Die Wandlung des ernsthaften Erkenntnisstrebens wissenschaftlicher Forschung wird von Desmet mit folgendem Satz beschrieben: „Ursprünglich war sie [die Wissenschaft] ein Diskurs gewesen, mit dem eine Minderheit einer Mehrheit die Stirn geboten hatte; jetzt wurde sie selbst zum Diskurs der Mehrheit“ (Desmet, Die Psychologie des Totalitarismus, S. 28). ‚Die Wissenschaft‘ wurde in dieser Ausführungsart zu dem, was sie anfangs zu bekämpfen suchte. Sie wurde zu einem Machtzentrum für Massenmanipulation, Verzweckung, Ökonomisierung und Exklusion unpassender Denkrichtungen. Desmet beschreibt diese Entwicklung anhand einiger Beispiele in Bezug auf die fehlende Stabilität der Ergebnisse wissenschaftlicher Experimente, in Bezug auf wissenschaftlich produzierte Zahlen, die das nicht halten können, was sie stets versprechen (Eindeutigkeit), oder in Bezug auf die subjektive Verstrickung der am Peer-Review beteiligten Forscher.
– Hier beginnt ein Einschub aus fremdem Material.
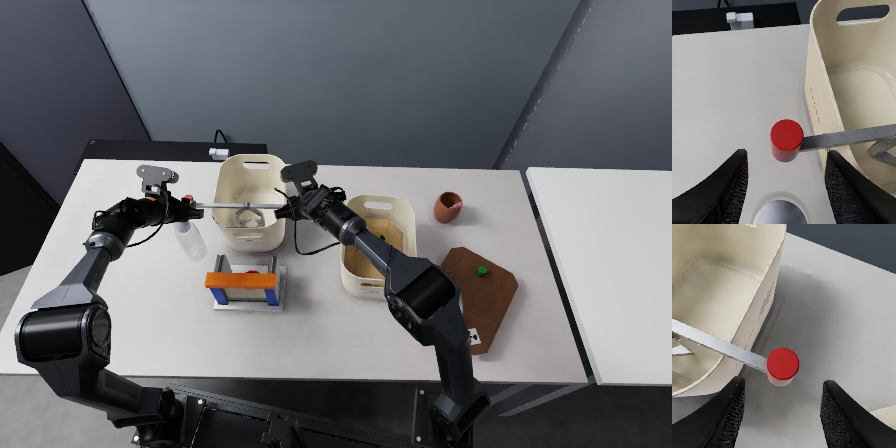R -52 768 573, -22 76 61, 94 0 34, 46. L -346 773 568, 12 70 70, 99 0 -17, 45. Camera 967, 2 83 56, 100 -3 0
Das sinnfreie mechanistische Weltbild fand seinen Sinn in dem Drang nach praktischer Anwendung der Wissenschaft und förderte eine künstliche Gesellschaft, die immer mehr ihre Ängste durch totale Kontrolle überwinden will und zunehmend nach einem Meister schreit. „In dieser Hinsicht gleicht der Computer dem idealen totalitären Führer: dem Führer, der der Bevölkerung rücksichtslos seine Logik aufzwingt.“ (S. 109). Dem Staat kommt diese Sehnsucht nach der Befreiuung von der „Last der Freiheit“ (S. 113) sehr gelegen. So hilft er mit zahlreichen Geboten und Verboten.

„Die Entstehung der Masse“

Wie bereits Horkheimer und Adorno (Stichwort: „Dialektik der Aufklärung“) greift Desmet die Kehrseite der Aufklärung auf und deutet auf ihre destruktiven, dehumanisierenden Ergebnisse hin (Nationalsozialismus, Stalinismus). Kant scheint ihm dabei (wie den meisten) der Vertreter der Aufklärung schlechthin zu sein. Dieser Punkt wird von mir später aufgegriffen.

Aus diesen verkehrten Aufklärungsfrüchten kommt der Begriff des totalitären Staates, welcher sich von Diktaturen insofern unterscheidet, dass er auf den psychologischen Prozess der Massenbildung statt bloßer physischer Aggression und Einschüchterung setzt. Diese Masse wirkt als eine Kollektivseele uniformierter Individuen.

Auch wenn die Massenbildung kein neues Phänomen darstellt, konnte die sogenannte Coronakrise „zum ersten Mal in der Geschichte den Punkt erreich[en], an dem die komplette Weltbevölkerung über einen längeren Zeitraum von ein und derselben Massendynamik ergriffen“ wurde (S. 126). Diese Tatsache hebt die geschichtlich bekannte Massenbildung auf eine gänzlich neue Stufe, auf die globale Stufe.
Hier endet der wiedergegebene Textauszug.